Adrián Ruiz-Villalba, Algirdas Ziogas, Martin Ehrbar, José M. Pérez-Pomares

Abstract

The non-muscular cells that populate the space found between cardiomyocyte fibers are known as 'cardiac interstitial cells' (CICs). CICs are heterogeneous in nature and include different cardiac progenitor/stem cells, cardiac fibroblasts and other cell types. Upon heart damage CICs soon respond by initiating a reparative response that transforms with time into extensive fibrosis and heart failure. Despite the biomedical relevance of CICs, controversy remains on the ontogenetic relationship existing between the different cell kinds homing at the cardiac interstitium, as well as on the molecular signals that regulate their differentiation, maturation, mutual interaction and role in adult cardiac homeostasis and disease.
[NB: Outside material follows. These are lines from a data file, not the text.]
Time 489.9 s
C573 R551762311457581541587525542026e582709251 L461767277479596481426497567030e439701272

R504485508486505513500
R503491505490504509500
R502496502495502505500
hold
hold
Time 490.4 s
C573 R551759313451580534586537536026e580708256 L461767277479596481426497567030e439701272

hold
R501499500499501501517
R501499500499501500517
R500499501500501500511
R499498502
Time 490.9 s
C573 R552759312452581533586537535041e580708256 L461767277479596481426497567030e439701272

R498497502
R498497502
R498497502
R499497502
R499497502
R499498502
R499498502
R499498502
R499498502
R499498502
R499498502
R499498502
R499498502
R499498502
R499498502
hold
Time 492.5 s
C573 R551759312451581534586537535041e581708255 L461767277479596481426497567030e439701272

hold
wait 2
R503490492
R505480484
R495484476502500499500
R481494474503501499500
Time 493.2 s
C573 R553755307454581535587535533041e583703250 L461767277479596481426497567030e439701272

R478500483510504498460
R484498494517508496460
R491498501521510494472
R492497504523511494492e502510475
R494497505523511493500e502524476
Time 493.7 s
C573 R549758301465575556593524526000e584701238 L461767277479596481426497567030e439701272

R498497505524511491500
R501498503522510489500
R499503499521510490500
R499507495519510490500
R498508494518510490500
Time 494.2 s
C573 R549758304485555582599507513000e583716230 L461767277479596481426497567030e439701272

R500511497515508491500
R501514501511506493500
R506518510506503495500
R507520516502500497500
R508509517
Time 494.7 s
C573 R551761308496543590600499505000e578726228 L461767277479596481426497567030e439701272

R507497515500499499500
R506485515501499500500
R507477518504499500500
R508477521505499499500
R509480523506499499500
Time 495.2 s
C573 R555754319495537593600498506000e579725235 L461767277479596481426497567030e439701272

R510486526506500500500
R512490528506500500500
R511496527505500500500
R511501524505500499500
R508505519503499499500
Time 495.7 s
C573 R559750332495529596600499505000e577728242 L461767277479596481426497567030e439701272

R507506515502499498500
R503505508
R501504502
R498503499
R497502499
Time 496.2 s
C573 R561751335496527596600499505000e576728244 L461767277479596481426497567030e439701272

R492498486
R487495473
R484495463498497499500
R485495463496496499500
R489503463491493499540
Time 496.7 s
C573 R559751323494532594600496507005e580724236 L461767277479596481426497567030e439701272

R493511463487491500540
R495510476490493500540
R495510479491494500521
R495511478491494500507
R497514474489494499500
Our work focuses on the analysis of epicardial-derived cells, the first cell type that colonizes the cardiac interstitium. We present here a characterization and an experimental analysis of the differentiation potential and mobilization properties of a new cell line derived from mouse embryonic epicardium (EPIC). Our results indicate that these cells express some markers associated with cardiovascular stemness and retain part of the multipotent properties of embryonic epicardial derivatives, spontaneously differentiating into smooth muscle, and fibroblast/myofibroblast-like cells. Epicardium-derived cells are also shown to initiate a characteristic response to different growth factors, to display a characteristic proteolytic expression profile and to degrade biological matrices in 3D in vitro assays. Taken together, these data indicate that EPICs are relevant to the analysis of epicardial-derived CICs, and are a god model for the research on cardiac fibroblasts and the role these cells play in ventricular remodeling in both ischemic or non/ischemic myocardial disease.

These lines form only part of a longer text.